Expectation has been building that the QE programme will be expanded or at least extended beyond March 2017, but President Mario Draghi and his colleagues decided to keep what is left of their powder dry for now.
However, Draghi hinted during his subsequent press conference that his base case is still an extension of the QE programme, saying there is a “substantial amount of monetary support that is embedded in our staff projections [for GDP growth and inflation]”, as was duly noted by Blackrock’s head of global fundamental fixed income, Marilyn Watson. This view is shared by most investors, it seems.
“We believe the ECB will look to expand its asset purchase programme before the end of 2016. With an annual inflation reading of only 0.2% in August, the European economy remains dangerously close to entering into a deflationary environment,” said Anthony Doyle, investment director, M&G retail fixed interest.
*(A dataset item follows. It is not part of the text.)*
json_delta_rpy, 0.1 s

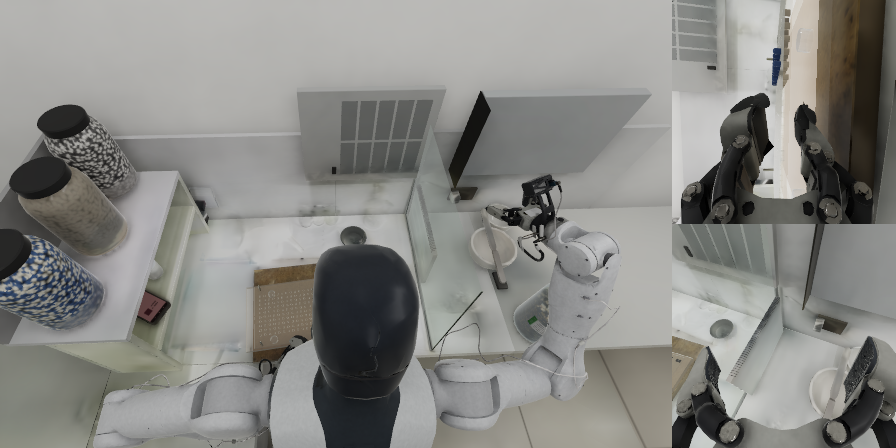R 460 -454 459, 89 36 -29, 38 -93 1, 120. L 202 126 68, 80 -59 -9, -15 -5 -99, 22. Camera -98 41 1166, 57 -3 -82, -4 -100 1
Several fund buyers have also been telling Expert Investor over the past couple of weeks that they expect further easing by the ECB. This may explain so many of them are currently holding their European equity allocations, as they are waiting for details about the extension of the QE programme. The ECB will have to make some changes to the distribution key of the programme or has to buy more corporate bonds, as it is not allowed to purchase bonds with a maturity below the ECB’s deposit rate.
But Draghi could afford to play a bit of a waiting game, according to Shilen Shah, bond strategist at Investec Wealth & Investment. “Despite the market noise caused by the Brexit vote, the ECB believes the impact on Eurozone GDP is likely to be only moderately negative, with the GDP forecast lowered by 0.1% in 2017 and 2018,” he said.